Bir diğer nokta da, Kıbrıs meselesinin doğurduğu Türk-Yunan gerginliğinin, aynı zamanda Türk-Amerikan münasebetlerine de tesir etmesidir. Kıbrıs meselesi Türk-Amerikan münasebetlerinin de yapı ve mahiyet değiştirmesine sebep olmuştur. 1964 Haziran ayında Amerika Başkanı Johnson'ın Türkiye başbakanına gönderdiği manasız ve sert mektup, Türkiye'yi, 1945'ten beri münasebetlerinin gayet soğuk olduğu Sovyetler Birliği'ne yaklaşmaya ve bu ülke ile münasebetlerine yeni bir şekil vermeye sevk etmiştir. Onun içindir ki, 1965'ten itibaren Türkiye ile Sovyetler Birliği arasındaki münasebetlerde, bilhassa ekonomik alanda, birdenbire bir sıçrama müşahade edilmiştir.
Keza Arap dünyasına yaklaşma da yine 1960'ların ortalarında oluşmaya başlamıştır ki, 1963-1964 Kıbrıs Buhranı bir bakımaTürk dış politikasını "çok kutupluluğa" doğru itmiştir demek yanlış olmayacaktır.
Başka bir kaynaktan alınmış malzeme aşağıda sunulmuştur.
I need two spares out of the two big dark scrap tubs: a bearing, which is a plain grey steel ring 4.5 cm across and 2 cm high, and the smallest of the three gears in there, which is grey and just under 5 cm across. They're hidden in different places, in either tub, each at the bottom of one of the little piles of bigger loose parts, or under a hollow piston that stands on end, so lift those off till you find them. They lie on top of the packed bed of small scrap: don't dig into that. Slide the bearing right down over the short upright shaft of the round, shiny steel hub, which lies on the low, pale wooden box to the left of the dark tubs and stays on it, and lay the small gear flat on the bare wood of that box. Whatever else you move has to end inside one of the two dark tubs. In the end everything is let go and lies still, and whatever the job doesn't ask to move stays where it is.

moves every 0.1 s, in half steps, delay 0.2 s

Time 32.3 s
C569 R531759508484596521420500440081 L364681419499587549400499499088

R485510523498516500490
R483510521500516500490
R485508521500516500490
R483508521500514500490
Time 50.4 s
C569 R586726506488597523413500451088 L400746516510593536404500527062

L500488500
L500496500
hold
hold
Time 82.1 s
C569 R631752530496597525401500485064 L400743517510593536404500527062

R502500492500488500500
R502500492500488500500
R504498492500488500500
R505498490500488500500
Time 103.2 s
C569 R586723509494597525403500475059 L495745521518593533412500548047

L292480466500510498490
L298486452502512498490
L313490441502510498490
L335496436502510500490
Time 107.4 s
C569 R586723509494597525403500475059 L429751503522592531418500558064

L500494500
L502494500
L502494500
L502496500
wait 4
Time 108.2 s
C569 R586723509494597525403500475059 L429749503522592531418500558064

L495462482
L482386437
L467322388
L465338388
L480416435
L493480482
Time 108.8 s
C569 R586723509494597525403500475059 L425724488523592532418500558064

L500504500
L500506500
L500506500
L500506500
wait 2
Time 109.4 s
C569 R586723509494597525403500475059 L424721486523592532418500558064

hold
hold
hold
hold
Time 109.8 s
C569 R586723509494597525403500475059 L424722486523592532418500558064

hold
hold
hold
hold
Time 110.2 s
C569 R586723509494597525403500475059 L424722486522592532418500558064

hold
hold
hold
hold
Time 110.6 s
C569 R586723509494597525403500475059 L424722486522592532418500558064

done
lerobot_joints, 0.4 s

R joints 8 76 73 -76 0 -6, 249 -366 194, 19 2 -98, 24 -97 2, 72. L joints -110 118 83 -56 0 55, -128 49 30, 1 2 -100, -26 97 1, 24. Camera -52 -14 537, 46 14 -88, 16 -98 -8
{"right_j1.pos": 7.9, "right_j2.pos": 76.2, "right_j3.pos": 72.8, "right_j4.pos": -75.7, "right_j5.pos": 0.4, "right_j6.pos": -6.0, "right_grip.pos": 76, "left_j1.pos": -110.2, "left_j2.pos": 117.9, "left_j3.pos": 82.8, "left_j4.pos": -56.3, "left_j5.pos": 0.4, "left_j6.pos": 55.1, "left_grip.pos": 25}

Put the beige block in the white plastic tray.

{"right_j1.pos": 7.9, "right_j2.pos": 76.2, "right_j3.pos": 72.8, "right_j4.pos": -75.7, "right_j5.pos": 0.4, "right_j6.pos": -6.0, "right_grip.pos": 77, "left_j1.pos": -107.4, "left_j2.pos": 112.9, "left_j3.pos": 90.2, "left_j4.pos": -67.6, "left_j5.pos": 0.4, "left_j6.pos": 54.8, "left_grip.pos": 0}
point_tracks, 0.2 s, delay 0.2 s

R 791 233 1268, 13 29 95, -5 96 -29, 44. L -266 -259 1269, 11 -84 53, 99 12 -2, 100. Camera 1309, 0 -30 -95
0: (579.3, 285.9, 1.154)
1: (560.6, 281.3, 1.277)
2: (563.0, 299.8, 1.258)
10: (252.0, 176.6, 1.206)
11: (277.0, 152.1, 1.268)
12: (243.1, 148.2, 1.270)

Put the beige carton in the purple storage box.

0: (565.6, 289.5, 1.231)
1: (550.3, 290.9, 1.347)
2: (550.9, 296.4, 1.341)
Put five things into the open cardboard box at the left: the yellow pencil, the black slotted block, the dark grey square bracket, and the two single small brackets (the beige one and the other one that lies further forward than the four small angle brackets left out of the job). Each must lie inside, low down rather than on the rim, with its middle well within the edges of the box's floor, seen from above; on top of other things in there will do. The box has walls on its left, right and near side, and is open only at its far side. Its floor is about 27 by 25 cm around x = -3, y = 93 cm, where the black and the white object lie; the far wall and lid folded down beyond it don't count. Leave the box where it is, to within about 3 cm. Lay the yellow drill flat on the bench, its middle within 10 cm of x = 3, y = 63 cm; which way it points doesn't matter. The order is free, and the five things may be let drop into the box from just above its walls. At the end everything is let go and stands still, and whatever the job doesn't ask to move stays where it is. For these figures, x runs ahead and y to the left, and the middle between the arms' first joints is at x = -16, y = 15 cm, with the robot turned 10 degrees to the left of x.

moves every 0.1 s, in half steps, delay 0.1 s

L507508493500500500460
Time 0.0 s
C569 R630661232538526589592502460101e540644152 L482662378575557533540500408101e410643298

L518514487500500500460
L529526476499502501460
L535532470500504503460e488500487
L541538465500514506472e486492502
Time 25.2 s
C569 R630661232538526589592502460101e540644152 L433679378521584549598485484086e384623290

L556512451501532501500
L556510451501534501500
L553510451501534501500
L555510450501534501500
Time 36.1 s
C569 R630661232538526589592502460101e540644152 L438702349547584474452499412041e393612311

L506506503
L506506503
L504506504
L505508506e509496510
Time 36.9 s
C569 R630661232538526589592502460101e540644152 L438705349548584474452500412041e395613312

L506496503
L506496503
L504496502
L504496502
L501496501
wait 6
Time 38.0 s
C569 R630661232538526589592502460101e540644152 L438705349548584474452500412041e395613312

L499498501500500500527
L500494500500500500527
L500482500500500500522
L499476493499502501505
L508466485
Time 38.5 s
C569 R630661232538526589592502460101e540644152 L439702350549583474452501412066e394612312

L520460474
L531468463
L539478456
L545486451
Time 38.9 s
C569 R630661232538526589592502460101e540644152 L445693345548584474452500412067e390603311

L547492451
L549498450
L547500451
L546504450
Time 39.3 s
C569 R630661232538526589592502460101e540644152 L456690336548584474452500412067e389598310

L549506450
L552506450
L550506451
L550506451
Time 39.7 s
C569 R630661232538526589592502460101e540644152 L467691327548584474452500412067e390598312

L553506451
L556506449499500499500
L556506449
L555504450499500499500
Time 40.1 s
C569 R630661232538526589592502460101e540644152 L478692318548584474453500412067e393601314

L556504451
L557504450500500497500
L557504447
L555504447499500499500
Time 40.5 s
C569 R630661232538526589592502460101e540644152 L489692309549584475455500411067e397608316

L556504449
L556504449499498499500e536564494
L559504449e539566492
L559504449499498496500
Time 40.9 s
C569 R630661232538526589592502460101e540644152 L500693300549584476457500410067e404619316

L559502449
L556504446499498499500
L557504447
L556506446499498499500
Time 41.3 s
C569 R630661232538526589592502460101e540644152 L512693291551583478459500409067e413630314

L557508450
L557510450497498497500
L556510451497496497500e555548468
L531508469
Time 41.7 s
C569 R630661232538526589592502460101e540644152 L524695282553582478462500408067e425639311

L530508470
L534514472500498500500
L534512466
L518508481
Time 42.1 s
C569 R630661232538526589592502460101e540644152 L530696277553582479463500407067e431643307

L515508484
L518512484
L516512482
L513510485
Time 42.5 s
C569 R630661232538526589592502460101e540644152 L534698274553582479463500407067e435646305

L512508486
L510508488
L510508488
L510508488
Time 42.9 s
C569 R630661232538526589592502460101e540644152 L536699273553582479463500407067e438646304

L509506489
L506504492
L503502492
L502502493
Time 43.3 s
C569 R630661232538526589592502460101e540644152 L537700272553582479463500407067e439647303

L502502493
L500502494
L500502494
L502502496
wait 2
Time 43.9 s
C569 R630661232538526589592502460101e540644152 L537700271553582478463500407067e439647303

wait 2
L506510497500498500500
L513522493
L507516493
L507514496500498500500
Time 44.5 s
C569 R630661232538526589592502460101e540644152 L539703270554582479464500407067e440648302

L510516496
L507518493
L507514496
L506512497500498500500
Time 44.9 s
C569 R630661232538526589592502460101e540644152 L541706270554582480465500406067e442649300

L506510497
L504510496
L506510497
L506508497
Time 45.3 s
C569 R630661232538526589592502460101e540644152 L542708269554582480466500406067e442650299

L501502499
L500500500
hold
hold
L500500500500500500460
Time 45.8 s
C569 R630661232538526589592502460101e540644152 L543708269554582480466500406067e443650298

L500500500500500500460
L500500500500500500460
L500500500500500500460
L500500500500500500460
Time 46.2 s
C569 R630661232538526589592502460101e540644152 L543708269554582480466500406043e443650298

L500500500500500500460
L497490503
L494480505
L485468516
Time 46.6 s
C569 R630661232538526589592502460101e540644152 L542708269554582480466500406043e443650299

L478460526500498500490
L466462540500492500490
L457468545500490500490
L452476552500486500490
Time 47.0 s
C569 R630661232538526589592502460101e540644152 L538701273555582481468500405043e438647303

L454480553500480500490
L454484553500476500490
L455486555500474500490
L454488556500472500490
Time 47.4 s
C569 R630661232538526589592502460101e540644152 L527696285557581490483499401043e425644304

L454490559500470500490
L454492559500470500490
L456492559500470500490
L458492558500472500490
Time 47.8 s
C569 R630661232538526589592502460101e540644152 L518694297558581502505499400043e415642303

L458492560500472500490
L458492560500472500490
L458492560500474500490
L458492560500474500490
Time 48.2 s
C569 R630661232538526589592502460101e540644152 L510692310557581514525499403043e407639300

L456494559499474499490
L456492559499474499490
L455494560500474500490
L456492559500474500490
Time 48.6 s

1967 Kıbrıs Buhranı, Türk-Amerikan münasebetlerine fazla tesir etmemiş ise de Türk-Yunan münasebetleri için yeni bir darbe olmuştur. Türk-Yunan münasebetlerinin bozulması 1967 buhranında bir merhale daha ileriye gitmiştir.
Fakat 1974 Kıbrıs Buhranı hem Türk-Yunan hem de Türk-Amerikan münasebetlerine en ağır darbelerini indirmiştir. Hele Amerika'nın 1975'ten itibaren üç yıl sürecek olan, Türkiye'ye tatbik ettiği silah ambargosu, tesirlerini günümüze kadar devam ettirecek bir. Bu ambargo, Türk-Amerikan münasebetlerinin çok muhtaç olduğu "güvenilebilirlik" faktöründe çok ağır bir yara açmıştır.
1975'ten itibaren Türk-Yunan çatışmasına, kıta sahanlığı, kara suları ve hava kontrol sahası gibi unsurları içine alan bir "Ege Meselesi" de ilave olacaktır.